US Fed embraces Japan-style "quantitative easing"
Federal Reserve Bank credit - the Fed's lending to banks, dealers, other central banks and AIG plus its holdings of securities - has soared by $850 billion, or over 90%, since 11 September, just before Lehman's failure. Importantly, the Fed has chosen not to sterilise fully the impact of this expansion on banks' reserves - their deposits held at the Fed. Reserves and currency in circulation constitute the monetary base. The average level of the base in the fortnight to 8 October was 17% higher than four weeks earlier.
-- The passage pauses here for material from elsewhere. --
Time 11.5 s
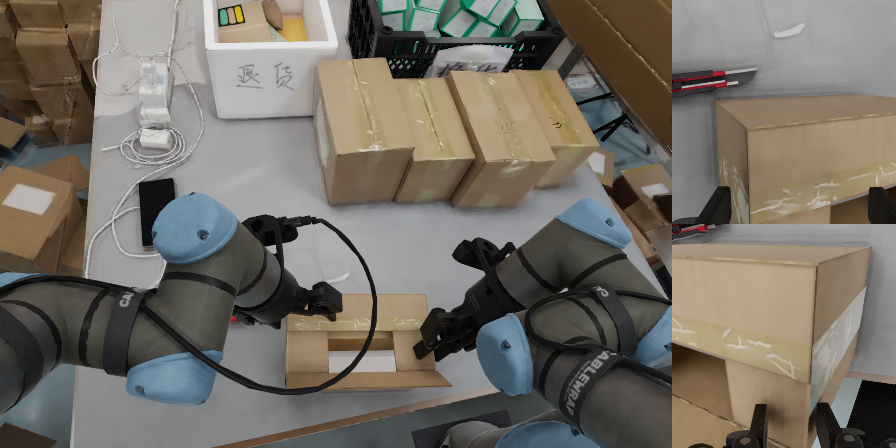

Real monetary base expansion tends to lead economic activity so the recent pick-up could suggest improving growth prospects - see first chart. Historically, however, major swings in base money have been driven by the currency component rather than bank reserves. The hope is that banks holding excess cash in their accounts at the Fed will be more willing to lend to other banks and the wider economy but many commentators believe the Fed is "pushing on a string".
The Fed is copying the Bank of Japan's 2001 policy of "quantitative easing", which involved the central bank buying government bonds in order to flood the banking system with liquidity. Real monetary base growth peaked at an annual 38% - see second chart. Commentators were similarly sceptical of any impact on financial behaviour or economic activity but growth recovered in 2002, while the rate of contraction of bank lending slowed, although these improvements may have reflected other factors.
Reader Comments (2)
Do you know the parameters under which Thomson calculates "real" M1? Is it M1 in its entirety adjusted for inflation? The currency portion of M1 adjusted for inflation? I'm sort of curious. Thanks in advance.
The inflation adjustment is made to M1 in aggregate, not just the currency component.